Since the date of application, the applicant has been excluded from profession as per the decision of the Antalya Bar Association dated 30 April 2013.

The Applicant’s Allegations

The applicant maintained; that the evidence collected throughout the proceedings and the challenges against the evidence and the counter-evidence were not discussed to the extent and of the nature which would be in pursuit of justice; that sufficient and reasonable ground was not established; that only the intervening party’s allegations were taken into consideration; and that there were no reasonable grounds explaining the reason as to why the defence evidence was not relied on. The applicant alleged that his rights to a reasoned decision and a fair trial were violated and accordingly requested re-trial.

The Constitutional Court’s Assessment

In brief, the Constitutional Court made the following assessments:

In its examination as to the merits, the relevant court discussed the reason for drawing up the bond in question. It was then acknowledged that the bond was drawn up beyond the drawer’s own will for the following two reasons: Firstly, A.D.’s and M.D.’s economic and social conditions were not sufficient for purchasing an immovable in value of EUR 300,000. Secondly, the failure to make a “purchase and sale contract” –even if not valid– in a sale transaction with an advance payment of EUR 150,000 in which title deed was not transferred is not compatible with the ordinary course of life. Therefore, it was concluded that there was no contract signed between A.D. and M.G. with respect to the sale and purchase of an immovable.
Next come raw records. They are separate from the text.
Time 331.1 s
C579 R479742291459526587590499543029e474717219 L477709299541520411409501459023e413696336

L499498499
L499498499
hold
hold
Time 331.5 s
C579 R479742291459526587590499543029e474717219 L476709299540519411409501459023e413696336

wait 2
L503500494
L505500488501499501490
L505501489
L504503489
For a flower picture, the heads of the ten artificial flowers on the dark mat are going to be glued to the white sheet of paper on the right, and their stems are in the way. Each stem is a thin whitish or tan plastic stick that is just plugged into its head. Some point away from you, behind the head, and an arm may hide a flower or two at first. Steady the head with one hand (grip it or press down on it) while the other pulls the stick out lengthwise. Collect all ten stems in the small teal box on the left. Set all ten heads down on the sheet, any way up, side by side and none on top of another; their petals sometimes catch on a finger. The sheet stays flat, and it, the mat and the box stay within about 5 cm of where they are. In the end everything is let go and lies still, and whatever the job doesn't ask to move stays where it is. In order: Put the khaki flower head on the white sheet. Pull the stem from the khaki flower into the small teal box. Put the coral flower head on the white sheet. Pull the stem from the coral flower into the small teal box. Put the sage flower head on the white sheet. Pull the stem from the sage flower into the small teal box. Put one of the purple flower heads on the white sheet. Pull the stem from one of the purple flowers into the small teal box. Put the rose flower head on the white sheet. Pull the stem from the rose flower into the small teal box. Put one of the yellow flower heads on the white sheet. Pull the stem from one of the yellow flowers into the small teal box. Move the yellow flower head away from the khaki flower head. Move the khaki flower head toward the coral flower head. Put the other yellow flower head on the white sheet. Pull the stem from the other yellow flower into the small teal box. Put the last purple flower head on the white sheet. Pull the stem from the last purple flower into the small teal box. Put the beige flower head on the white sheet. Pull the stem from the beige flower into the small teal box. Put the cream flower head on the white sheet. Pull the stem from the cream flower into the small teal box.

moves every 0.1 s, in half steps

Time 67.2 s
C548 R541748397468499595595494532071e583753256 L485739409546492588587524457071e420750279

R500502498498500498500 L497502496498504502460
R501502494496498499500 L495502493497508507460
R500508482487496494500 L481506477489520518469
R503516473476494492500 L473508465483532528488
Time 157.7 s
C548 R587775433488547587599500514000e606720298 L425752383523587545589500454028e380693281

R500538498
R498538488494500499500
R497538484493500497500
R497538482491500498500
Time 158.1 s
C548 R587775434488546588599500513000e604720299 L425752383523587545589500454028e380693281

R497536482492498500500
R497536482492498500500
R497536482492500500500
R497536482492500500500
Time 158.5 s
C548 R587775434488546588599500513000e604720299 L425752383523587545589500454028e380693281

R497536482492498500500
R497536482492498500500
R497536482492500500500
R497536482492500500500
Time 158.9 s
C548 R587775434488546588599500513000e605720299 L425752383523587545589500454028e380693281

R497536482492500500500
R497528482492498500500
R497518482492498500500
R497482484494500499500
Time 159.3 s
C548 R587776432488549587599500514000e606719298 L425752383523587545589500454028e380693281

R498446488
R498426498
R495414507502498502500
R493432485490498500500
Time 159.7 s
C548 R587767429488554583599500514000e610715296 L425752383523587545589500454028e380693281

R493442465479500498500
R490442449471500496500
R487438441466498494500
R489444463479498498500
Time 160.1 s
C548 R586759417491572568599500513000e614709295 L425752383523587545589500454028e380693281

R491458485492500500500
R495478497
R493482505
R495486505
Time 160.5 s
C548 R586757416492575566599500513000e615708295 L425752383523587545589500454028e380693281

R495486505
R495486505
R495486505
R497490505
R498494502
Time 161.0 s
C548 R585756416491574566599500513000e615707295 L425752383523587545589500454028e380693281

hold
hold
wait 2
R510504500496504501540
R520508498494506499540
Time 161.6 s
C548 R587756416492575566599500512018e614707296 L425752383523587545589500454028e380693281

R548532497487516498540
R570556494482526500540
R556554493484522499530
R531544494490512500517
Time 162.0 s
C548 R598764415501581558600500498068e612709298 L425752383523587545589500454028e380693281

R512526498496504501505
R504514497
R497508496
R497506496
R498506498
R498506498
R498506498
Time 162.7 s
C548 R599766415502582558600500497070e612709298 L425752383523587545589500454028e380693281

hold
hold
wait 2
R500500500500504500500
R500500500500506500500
On the other hand, the relevant court acknowledged that although it accepted the findings in the forensic report in which the copied document alleged to be faxed to M.G. by the applicant’s officer was compared with the impugned bond, such an acknowledgement did not have any bearings on the conclusion reached on the basis of the previous assessments that the offence was proven to be committed.

The Constitutional Court has observed that as to the various allegations and defence arguments such as the facts that the signature on the impugned bond was of M.G. and that the reason of signing was allegedly an power of attorney contract or immovable sale contract, the issues included in the letters of notification and objection issued by the Chief Public Prosecutor’s Office of the Court of Cassation and in the dissenting opinions annexed to the judgments of the General Assembly were not expressly discussed in the reasoned decision, which was a substantial element for the impugned proceedings. 

Regard being had to the acts imputed to the applicant, the issues that the applicant insistently requested for examination and the issues included in the conviction decision of the first instance court, the Constitutional Court has observed that in its decision, the relevant court failed to provide the grounds for the rejection of the applicant’s requests about the witnesses’ statements concerning the sale of immovable and for abuse of the signature in blank. For this reason, the Constitutional Court found a violation of the applicant’s right to a reasoned decision, which is one of the elements of the right to a fair trial safeguarded by Article 36 of the Constitution.

This press release prepared by the General Secretariat intends to inform the public and has no binding effect.